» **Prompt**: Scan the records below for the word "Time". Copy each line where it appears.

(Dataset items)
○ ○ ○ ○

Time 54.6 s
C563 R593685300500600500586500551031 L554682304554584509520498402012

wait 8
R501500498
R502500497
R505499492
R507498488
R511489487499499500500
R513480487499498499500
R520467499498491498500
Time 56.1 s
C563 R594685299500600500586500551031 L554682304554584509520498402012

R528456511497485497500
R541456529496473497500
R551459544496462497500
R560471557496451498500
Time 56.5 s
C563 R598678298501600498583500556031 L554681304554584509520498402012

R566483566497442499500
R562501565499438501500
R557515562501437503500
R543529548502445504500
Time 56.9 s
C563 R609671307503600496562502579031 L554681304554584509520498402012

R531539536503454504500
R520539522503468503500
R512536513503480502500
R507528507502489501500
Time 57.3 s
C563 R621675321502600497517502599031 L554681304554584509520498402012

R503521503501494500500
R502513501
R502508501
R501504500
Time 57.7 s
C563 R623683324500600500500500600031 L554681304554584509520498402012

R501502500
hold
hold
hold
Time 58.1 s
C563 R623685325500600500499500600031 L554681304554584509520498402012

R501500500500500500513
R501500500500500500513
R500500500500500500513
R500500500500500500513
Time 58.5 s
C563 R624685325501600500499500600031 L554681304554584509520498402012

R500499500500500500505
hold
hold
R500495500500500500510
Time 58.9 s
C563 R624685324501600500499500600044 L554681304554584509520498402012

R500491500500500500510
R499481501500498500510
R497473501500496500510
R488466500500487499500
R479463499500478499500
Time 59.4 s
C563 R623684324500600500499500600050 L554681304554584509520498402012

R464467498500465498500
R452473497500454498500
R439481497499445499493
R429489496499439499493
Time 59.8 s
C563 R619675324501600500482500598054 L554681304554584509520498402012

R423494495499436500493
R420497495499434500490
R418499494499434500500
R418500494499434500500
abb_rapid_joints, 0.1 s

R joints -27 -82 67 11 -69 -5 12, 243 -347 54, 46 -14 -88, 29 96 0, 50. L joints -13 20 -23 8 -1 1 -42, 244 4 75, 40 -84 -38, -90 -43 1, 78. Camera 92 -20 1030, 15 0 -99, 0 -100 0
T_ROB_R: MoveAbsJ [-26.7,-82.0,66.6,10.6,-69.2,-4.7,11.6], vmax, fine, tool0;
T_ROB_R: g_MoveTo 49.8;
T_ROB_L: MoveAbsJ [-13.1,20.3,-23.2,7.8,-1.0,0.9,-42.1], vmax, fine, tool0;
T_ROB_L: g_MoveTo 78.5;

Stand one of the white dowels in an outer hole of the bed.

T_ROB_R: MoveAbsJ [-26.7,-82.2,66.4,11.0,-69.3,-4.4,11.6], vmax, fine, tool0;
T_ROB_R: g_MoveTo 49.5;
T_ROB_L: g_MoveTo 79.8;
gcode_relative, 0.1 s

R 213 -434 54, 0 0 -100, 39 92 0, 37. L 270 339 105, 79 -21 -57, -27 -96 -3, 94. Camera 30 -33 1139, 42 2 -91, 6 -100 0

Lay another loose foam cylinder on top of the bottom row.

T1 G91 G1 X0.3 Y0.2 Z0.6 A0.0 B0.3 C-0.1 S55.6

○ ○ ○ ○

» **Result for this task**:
Time 54.6 s
Time 56.1 s
Time 56.5 s
Time 56.9 s
Time 57.3 s
Time 57.7 s
Time 58.1 s
Time 58.5 s
Time 58.9 s
Time 59.4 s
Time 59.8 s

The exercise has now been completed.